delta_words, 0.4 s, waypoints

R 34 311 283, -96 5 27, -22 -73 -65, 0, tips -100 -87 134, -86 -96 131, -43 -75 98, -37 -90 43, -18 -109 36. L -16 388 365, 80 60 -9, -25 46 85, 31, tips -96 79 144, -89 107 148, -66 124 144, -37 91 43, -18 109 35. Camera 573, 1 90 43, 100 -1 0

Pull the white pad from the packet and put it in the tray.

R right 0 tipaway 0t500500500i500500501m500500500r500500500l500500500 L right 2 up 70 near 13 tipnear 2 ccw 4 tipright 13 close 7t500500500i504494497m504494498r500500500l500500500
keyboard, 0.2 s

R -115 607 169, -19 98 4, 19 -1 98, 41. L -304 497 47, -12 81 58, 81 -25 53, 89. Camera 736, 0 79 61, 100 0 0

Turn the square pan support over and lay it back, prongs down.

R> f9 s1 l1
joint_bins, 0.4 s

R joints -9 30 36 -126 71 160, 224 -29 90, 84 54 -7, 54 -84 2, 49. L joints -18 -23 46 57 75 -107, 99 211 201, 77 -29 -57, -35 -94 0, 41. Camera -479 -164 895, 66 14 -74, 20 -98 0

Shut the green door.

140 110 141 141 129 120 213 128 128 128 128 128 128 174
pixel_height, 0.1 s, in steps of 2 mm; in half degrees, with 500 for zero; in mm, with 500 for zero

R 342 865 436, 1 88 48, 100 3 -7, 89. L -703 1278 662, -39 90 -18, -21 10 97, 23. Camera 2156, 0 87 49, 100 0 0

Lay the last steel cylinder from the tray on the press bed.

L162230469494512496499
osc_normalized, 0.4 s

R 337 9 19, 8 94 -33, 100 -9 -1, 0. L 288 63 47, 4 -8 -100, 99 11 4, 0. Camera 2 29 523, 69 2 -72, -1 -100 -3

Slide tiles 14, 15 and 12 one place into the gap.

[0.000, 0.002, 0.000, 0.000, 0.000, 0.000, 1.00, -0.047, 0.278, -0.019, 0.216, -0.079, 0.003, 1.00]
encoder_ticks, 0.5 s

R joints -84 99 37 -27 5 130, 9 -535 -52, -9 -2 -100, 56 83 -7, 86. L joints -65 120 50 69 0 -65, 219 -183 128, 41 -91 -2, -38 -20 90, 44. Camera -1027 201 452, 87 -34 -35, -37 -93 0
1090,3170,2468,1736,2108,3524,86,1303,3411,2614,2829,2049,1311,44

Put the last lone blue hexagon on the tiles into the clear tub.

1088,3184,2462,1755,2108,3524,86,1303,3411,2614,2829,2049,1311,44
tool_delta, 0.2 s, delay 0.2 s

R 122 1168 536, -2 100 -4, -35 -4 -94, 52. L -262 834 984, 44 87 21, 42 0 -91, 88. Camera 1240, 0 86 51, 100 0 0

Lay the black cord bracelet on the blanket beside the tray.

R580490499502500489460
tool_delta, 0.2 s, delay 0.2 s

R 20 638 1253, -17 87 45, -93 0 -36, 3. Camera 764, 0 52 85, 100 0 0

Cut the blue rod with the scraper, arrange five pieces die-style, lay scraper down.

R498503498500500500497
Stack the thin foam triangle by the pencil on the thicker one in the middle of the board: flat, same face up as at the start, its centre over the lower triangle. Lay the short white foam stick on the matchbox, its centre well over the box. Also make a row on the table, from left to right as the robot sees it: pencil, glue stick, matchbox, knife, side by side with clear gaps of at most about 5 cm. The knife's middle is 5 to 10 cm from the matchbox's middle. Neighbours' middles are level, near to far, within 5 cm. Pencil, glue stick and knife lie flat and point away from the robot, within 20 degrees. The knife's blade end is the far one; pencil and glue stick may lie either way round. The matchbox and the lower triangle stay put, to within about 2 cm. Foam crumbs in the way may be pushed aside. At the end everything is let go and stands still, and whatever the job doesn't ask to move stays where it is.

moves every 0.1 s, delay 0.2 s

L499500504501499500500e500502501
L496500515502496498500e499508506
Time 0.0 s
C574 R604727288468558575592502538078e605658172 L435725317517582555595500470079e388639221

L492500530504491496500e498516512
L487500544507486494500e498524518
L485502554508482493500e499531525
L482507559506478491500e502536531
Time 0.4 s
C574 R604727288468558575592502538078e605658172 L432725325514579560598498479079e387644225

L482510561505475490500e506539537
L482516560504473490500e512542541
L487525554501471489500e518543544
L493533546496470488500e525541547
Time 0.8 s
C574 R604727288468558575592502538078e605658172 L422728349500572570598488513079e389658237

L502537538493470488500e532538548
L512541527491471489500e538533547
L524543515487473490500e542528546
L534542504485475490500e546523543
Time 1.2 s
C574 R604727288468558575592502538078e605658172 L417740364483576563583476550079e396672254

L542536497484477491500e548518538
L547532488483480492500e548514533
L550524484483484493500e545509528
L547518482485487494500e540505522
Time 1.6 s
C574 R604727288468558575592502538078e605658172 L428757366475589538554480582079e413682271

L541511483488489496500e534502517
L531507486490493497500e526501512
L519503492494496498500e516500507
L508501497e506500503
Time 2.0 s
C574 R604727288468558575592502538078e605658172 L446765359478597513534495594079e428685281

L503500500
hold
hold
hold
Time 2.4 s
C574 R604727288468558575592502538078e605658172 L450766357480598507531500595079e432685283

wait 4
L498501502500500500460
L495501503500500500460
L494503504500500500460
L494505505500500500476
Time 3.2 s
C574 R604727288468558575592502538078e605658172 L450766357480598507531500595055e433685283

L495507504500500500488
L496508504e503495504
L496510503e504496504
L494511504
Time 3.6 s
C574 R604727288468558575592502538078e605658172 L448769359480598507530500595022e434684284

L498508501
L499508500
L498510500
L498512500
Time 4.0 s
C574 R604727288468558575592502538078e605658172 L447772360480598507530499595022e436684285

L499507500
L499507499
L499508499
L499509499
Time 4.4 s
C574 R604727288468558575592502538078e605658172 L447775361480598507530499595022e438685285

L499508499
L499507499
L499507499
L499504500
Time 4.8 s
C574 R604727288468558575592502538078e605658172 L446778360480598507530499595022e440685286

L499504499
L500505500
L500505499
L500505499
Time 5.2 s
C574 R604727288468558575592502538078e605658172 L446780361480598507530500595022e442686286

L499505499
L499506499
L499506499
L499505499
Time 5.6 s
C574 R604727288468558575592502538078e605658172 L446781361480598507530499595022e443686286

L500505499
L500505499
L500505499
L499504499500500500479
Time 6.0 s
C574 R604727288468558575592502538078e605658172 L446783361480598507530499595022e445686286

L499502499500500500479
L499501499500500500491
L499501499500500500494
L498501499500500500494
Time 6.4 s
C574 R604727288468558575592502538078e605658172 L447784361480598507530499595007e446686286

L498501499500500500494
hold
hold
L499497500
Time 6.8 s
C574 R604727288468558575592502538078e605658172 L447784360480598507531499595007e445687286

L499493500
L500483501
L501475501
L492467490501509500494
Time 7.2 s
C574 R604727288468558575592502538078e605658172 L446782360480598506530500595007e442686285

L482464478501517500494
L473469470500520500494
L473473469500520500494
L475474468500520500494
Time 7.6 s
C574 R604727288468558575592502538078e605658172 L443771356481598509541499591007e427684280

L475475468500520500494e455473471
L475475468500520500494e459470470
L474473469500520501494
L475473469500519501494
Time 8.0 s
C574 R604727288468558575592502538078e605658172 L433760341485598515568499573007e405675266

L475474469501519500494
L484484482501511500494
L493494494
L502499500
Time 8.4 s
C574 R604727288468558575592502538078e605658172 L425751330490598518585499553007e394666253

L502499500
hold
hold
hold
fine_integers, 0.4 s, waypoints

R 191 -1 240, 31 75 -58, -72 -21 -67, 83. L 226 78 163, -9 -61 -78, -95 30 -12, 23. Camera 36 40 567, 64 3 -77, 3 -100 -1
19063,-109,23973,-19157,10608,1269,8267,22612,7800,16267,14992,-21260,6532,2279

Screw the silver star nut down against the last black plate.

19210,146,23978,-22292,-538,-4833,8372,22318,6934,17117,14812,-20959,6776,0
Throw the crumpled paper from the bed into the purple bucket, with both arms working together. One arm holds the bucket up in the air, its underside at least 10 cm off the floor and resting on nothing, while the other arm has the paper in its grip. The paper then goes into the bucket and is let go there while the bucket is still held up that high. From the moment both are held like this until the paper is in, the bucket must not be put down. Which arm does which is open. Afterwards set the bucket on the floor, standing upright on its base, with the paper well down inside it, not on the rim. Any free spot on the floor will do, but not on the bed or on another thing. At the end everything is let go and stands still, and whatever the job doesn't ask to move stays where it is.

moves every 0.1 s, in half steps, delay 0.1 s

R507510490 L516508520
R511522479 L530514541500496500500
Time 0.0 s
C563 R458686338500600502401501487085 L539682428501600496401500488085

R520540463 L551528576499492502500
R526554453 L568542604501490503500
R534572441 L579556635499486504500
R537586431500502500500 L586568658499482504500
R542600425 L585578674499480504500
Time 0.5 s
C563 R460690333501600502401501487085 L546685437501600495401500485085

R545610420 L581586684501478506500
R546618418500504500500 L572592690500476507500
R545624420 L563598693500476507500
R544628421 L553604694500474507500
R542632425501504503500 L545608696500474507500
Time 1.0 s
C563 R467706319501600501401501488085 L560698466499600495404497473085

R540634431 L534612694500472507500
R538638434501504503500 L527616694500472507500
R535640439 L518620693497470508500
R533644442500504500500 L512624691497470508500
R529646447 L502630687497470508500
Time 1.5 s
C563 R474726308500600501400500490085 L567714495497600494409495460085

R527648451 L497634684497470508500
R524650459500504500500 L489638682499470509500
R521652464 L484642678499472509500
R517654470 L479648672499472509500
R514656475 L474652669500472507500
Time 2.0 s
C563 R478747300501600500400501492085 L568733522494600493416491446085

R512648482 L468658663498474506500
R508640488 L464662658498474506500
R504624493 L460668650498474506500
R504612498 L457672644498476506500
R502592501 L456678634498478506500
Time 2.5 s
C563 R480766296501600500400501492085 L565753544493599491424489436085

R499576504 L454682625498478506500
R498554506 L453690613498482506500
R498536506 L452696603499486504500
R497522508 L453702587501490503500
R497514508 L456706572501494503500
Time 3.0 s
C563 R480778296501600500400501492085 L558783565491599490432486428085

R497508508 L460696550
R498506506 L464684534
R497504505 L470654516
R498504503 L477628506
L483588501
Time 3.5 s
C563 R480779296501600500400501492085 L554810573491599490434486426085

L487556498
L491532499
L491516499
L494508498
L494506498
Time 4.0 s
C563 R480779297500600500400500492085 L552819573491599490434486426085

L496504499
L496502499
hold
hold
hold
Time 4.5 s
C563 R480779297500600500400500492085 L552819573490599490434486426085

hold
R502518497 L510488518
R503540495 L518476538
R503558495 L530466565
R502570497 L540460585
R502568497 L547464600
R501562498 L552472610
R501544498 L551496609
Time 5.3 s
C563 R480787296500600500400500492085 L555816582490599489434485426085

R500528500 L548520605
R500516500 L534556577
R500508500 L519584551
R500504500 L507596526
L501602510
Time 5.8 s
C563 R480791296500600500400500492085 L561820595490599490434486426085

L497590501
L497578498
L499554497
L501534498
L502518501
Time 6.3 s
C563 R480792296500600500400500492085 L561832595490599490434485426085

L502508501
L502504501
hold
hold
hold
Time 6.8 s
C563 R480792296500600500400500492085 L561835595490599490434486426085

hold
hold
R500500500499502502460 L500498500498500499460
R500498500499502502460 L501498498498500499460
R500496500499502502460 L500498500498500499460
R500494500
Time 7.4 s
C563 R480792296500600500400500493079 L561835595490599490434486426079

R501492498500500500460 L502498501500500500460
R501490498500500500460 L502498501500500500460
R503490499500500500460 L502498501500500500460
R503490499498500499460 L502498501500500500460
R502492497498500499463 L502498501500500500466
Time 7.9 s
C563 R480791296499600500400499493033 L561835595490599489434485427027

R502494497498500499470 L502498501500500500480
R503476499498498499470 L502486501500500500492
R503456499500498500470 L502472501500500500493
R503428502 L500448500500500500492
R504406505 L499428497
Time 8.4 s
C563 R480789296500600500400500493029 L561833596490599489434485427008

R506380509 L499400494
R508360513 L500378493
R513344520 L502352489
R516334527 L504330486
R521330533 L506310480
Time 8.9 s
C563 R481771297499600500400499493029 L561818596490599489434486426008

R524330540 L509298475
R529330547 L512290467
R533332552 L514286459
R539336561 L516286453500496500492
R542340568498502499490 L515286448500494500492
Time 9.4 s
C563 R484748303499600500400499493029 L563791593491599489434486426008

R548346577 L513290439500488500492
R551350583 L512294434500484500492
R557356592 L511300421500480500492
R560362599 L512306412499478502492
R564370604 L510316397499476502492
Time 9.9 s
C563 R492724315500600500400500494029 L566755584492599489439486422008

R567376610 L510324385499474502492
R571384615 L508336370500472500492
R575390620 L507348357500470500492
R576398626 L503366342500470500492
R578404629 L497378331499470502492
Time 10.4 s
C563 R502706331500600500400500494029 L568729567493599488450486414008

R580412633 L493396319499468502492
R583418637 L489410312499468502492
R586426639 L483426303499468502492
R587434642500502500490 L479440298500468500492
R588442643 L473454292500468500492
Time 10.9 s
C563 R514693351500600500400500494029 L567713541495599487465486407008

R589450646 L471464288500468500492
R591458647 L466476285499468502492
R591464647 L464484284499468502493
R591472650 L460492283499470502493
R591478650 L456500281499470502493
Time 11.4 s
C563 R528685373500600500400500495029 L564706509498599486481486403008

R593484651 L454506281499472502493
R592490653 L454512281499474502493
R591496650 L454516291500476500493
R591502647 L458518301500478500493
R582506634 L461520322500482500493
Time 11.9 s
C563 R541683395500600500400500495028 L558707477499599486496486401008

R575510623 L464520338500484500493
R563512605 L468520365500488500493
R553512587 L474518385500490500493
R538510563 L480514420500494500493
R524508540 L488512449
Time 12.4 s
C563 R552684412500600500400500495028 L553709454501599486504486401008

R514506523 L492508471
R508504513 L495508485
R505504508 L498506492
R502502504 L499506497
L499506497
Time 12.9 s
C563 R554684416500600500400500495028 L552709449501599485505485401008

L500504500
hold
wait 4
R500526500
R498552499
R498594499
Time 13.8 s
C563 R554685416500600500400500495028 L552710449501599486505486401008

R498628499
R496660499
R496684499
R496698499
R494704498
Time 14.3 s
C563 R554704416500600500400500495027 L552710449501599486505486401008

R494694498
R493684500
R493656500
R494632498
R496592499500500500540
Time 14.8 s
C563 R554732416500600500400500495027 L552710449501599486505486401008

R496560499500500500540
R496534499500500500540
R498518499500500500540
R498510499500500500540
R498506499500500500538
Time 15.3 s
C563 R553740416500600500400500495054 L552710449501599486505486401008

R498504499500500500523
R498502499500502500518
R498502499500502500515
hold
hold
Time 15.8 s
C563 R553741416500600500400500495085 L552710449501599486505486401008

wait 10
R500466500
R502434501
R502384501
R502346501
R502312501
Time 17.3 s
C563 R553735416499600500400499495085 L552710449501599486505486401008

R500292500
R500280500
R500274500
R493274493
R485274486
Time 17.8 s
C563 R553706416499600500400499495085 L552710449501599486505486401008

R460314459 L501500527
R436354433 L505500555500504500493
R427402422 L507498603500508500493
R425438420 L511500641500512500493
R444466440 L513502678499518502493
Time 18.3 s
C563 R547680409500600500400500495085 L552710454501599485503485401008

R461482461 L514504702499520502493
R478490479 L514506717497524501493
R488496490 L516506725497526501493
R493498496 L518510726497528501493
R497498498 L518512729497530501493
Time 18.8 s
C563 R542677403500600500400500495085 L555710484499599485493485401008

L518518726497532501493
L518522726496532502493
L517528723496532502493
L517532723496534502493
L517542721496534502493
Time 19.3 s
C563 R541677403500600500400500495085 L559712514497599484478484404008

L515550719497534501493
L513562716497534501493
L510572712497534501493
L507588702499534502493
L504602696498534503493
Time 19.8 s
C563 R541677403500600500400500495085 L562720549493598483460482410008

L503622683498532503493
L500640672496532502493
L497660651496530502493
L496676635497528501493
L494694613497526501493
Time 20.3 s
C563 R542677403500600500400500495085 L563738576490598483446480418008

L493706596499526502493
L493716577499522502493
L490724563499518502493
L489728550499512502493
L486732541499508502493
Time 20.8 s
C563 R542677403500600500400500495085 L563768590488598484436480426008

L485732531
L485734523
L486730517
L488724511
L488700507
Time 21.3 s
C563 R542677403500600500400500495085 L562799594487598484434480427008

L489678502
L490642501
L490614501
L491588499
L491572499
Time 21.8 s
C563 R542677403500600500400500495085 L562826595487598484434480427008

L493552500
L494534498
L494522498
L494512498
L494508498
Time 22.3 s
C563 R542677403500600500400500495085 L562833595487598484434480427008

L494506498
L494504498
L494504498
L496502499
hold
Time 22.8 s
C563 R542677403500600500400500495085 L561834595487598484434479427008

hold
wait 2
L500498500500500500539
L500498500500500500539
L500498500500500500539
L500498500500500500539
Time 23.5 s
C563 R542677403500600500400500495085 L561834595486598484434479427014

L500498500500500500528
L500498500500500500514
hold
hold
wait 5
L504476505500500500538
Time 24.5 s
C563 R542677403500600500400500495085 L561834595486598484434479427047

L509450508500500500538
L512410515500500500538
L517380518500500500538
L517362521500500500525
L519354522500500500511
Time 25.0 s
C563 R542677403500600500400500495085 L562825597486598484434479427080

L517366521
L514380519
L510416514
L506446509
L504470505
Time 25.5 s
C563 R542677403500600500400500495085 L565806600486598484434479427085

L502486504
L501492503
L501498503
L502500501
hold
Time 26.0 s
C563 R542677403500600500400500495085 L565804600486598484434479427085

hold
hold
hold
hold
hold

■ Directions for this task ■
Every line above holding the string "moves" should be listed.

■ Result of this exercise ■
moves every 0.1 s, delay 0.2 s
moves every 0.1 s, in half steps, delay 0.1 s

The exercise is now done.